Türkiye son derece milliyetçi bir ülke ve ben o günden beri kendimi güvende hissetmiyorum. Başbakan’ın Konya’da bana yönelik şahsi saldırısı benim Türkiye’de bir muhalif olarak duruşumda belirleyici bir nokta oluşturdu, ama bu yeni bir şey değildi. Uzun zamandır hükümeti eleştiriyordum ve özellikle 2009 sonlarında benimle yapılan bir röportajda “sivil hükümet etiketi altında baskıcı politikaların artmasından endişelendiğimi” söyledikten sonra düşman muamelesi görmeye başladım. O zamanlar başka şeylerin yanı sıra “askeri darbeye zemin hazırlamak”la suçlanıyordum; üstelik 15 yıldan fazladır Müslümanların hak ve özgürlük taleplerinin ateşli bir savunucusu olduğum gerçeğine rağmen. Duruşum yüzünden her türlü baskıya maruz kaldım ve o zamanlar İslamcılığı desteklemekle suçlandım.

Şimdi geçmişte tam destek vermekten çekinmediğim aynı insanlar tarafından “Kürt teröristleri” desteklemekle suçlanıyorum. Son olarak haftada üç gün yazı yazdığım Milliyet gazetesindeki işime “ara vermem” söylendi. Bu beklenmedik bir durum değildi -medya patronlarının şirketleri için kaygılandıklarını biliyorum ve Başbakan Erdoğan onlara yazarlarına “çeki düzen vermeleri” için alenen baskı yapıyor.

Başbakanın sözlü saldırısından beri medyada istenmeyen insan oldum: TV programcıları beni programlarına konuk olarak çağırmaya korkuyorlar. Dürüst olmak gerekirse bu bana yıllarca medyada görünür olmanın ardından dinlenmek için fırsat verdi. Ama bugünlerde giderek daha da komikleşmeye başlayan siyaset tartışma oyunundan dışlanmış olmaktan dolayı kendimi rahatlamış hissetsem de ülkemin geleceği için çok kaygılanıyorum.

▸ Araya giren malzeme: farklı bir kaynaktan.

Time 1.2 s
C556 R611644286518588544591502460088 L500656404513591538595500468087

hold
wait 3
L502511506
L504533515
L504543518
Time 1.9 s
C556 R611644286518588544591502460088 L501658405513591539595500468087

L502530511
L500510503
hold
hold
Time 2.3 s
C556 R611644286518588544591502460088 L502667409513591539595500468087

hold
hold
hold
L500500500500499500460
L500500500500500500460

Şahsen kendimi birçok yönden baskı altında hissediyorum: nefret dolu, cinsiyetçi e-postalar alıyorum; seyahat ettiğimde bavulum esrarengiz biçimde didik didik kurcalanıyor; özel telefon konuşmalarım dinleniyor ve içerikleri bazen web sitelerinde ve gazetelerde benim yasadışı Kürt örgütü KCK ile sözde bağlantımın “kanıtları” olarak yayınlanıyor. Şu an bana karşı açılmış olan, sadece bir tane önemsiz bir soruşturma olsa da, her an tutuklanmaktan korkuyorum ve özel hayatıma ve siyasi haklarıma yönelik böylesi ihlaller karşısında çaresiz hissediyorum.

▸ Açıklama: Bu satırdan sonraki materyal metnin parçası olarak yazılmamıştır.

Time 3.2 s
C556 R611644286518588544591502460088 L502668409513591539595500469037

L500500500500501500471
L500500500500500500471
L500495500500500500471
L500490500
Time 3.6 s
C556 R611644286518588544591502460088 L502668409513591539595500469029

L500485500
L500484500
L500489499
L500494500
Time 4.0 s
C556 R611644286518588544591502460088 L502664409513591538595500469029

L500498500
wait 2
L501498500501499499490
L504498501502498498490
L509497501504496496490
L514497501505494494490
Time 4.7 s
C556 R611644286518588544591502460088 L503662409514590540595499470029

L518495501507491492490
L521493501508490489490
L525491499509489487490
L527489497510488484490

Başıma gelenlerde olumlu bir yan varsa, o da bu sayede giderek yükselen otoriter politikaların baskısını yenmekteki kararlılığımın artmış olması. Ben ne mazoşistim, ne de kahraman, ama bu deneyim değerlerimi ve ideallerimi yeniden keşfetmeme yardımcı oldu. Son derece katı laik bir aileden ve çevreden gelen – ve Müslümanların haklarını savunan- biri olarak, doksanlı yıllarda bir muhaliftim. O zamanlar görüşlerim için ödediğim bedel sosyal dışlanmaydı. Şimdi ise çok iyi bir kariyer ve başka şeyleri kurban etmek zorunda kalarak, siyasi ve etik değerlerin benim için ne kadar kıymetli olduğunu keşfetme şansına sahip oldum. Bu süreç yalnızca özsaygımı arttırmakla kalmadı; beni doğru bir davayı desteklediğimi bilerek şu an çok daha mutlu olduğuma ikna etti. İnanın bana bu bir maceracılık ya da siyasi romantizm değil – ikisi de baskıcı dönemlerin sınavından geçemezdi. Bu bir onur meselesi.

Nuray Mert İstanbul Üniversitesi’nde doçent. Yazar yorumcu olarak tekrar çalışmaya başladı. İngilizce basılan Hürriyet Daily News gazetesinde haftada bir kez köşe yazıyor ve İMC TV‘de haftalık bir siyaset programı olan “Gündem Müzakere’de” yer alıyor.